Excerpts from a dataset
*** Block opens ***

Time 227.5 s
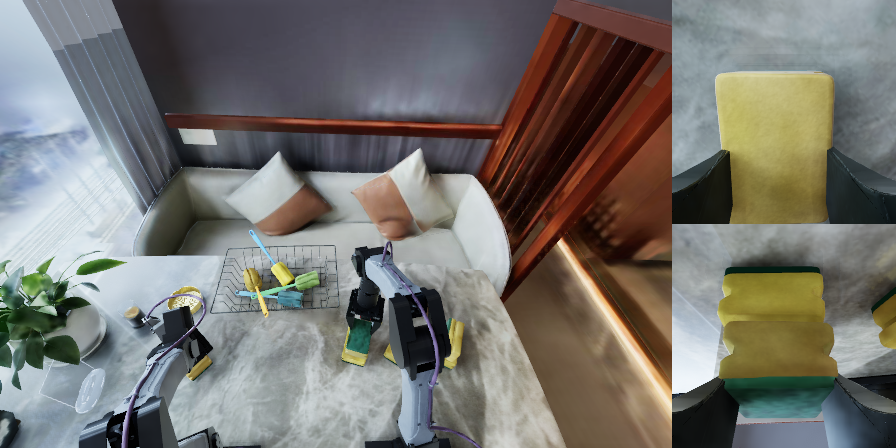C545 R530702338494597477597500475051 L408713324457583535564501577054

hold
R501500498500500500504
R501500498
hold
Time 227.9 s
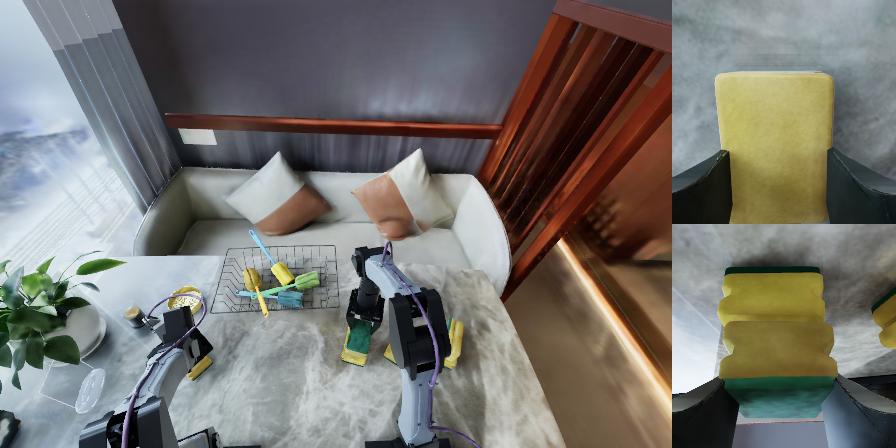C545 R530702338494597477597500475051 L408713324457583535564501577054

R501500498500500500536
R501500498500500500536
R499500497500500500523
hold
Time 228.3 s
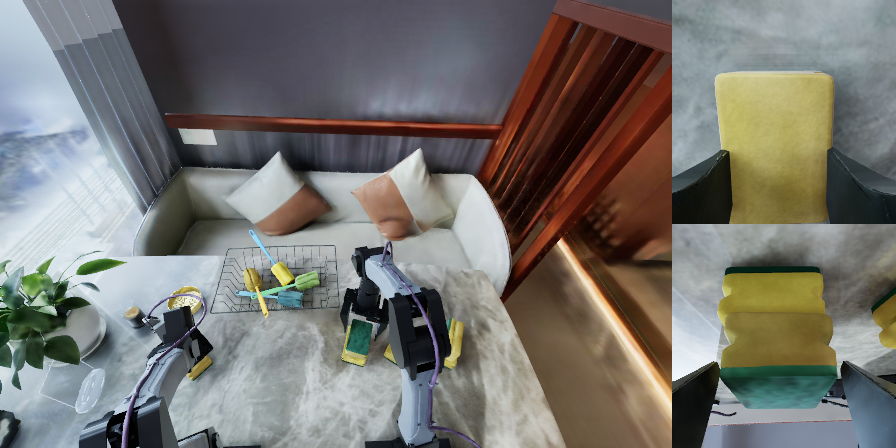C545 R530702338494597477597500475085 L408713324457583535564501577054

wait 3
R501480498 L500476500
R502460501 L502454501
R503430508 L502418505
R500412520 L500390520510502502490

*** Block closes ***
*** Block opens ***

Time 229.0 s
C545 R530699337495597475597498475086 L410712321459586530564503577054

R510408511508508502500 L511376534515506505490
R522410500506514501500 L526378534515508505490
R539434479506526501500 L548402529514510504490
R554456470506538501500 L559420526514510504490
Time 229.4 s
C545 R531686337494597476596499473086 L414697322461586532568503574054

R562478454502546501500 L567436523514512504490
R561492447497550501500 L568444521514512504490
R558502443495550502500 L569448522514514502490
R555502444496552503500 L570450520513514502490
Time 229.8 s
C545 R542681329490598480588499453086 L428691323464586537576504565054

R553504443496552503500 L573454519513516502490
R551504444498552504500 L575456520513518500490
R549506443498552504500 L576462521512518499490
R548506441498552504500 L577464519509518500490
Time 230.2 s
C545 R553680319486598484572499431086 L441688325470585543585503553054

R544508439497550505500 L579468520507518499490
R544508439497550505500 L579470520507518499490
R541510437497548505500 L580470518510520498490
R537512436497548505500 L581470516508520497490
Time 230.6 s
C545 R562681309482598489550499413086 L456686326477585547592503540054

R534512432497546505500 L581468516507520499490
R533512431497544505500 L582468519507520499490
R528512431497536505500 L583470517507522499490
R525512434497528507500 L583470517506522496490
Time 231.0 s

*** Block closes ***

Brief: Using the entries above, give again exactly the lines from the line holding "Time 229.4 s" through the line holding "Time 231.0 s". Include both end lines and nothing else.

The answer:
Time 229.4 s
C545 R531686337494597476596499473086 L414697322461586532568503574054

R562478454502546501500 L567436523514512504490
R561492447497550501500 L568444521514512504490
R558502443495550502500 L569448522514514502490
R555502444496552503500 L570450520513514502490
Time 229.8 s
C545 R542681329490598480588499453086 L428691323464586537576504565054

R553504443496552503500 L573454519513516502490
R551504444498552504500 L575456520513518500490
R549506443498552504500 L576462521512518499490
R548506441498552504500 L577464519509518500490
Time 230.2 s
C545 R553680319486598484572499431086 L441688325470585543585503553054

R544508439497550505500 L579468520507518499490
R544508439497550505500 L579470520507518499490
R541510437497548505500 L580470518510520498490
R537512436497548505500 L581470516508520497490
Time 230.6 s
C545 R562681309482598489550499413086 L456686326477585547592503540054

R534512432497546505500 L581468516507520499490
R533512431497544505500 L582468519507520499490
R528512431497536505500 L583470517507522499490
R525512434497528507500 L583470517506522496490
Time 231.0 s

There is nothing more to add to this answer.